Assessment of peri-wound angiogenesis in wounds treated with M-T7. (A) ELISA quantification of TNFα and VEGF in wound tissues treated with saline or M-T7 collected on days 1, 4 and 7 post-wounding normalized to total protein. Bars are mean and standard error. Statistics were calculated by two-way ANOVA with Fisher’s LSD post-hoc analysis. (B) Quantification of CD31+ cells and vessels per 20× field in the peri-wound area of wounds treated with saline or M-T7 collected on days 4 and 7 post-wounding. Bars are mean and standard error. Two non-overlapping fields were quantified per mouse and statistics were performed on the average per mouse with the N = 4 per group.
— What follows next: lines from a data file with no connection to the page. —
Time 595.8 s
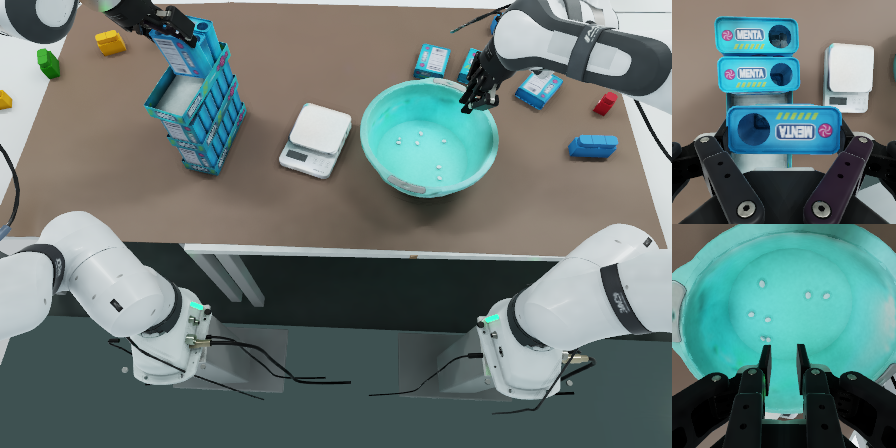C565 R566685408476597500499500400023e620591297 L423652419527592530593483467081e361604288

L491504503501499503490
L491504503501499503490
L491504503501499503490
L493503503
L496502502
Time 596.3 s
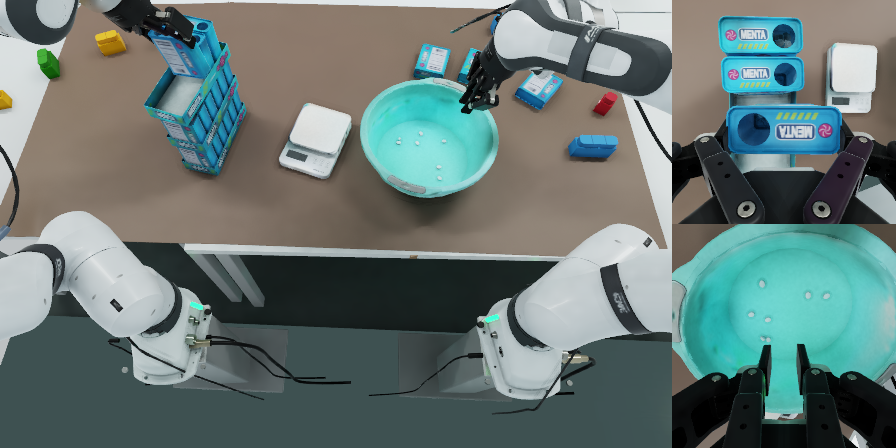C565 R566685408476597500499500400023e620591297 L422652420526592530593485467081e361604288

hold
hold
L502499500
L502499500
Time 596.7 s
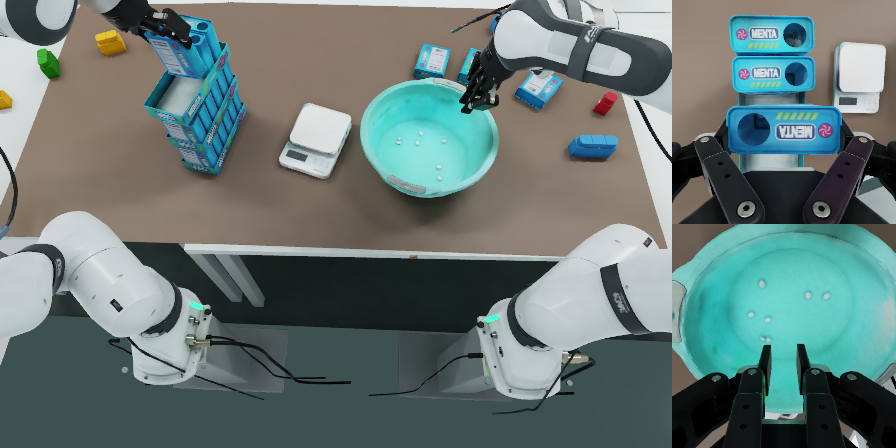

Statistics were calculated by two-way ANOVA with Fisher’s LSD post-hoc analysis. (C) Representative peri-wound CD31 IHC fields (10×) collected on days 4 and 7 post-wounding. Scale bars are 50 µm. Zoom areas indicated by boxes. N = 3–4 in each group and time point.

Figure 4

M-T7 modulates the immune response in the healing wound. (A) ELISA quantification of CCL2 in wounds treated with saline or M-T7 at days 1, 4 and 7 post-wounding, normalized to total protein. (B) Quantification of Arginase-1+ cells per 20× field of wounds treated with saline or M-T7 at days 2, 4 and 7 post-wounding. (C) Representative Arginase-1 IHC fields at day 7. (D) Quantification of TGF-beta+ cells per 20× field on days 2, 4 and 7 post-wounding. (E,F) Quantification of CD3+ cells per 20× field of wounds treated with saline or M-T7 at days 2, 4 and 7 post-wounding, specifically in the (E) wound bed or (F) epithelial tongue. (G) Quantification of CD4+ cells per 20× field of wounds treated with saline or M-T7 at days 2, 4 and 7 post-wounding normalized to the numbers on day 2. (H) Representative CD4 IHC fields in the epithelial tongue at day 7. Full 20× field is given in Figure S2. All bars are mean and standard error. Statistics are calculated by two-way ANOVA with Fisher’s LSD post-hoc analysis. N = 3–4 in each group and time point.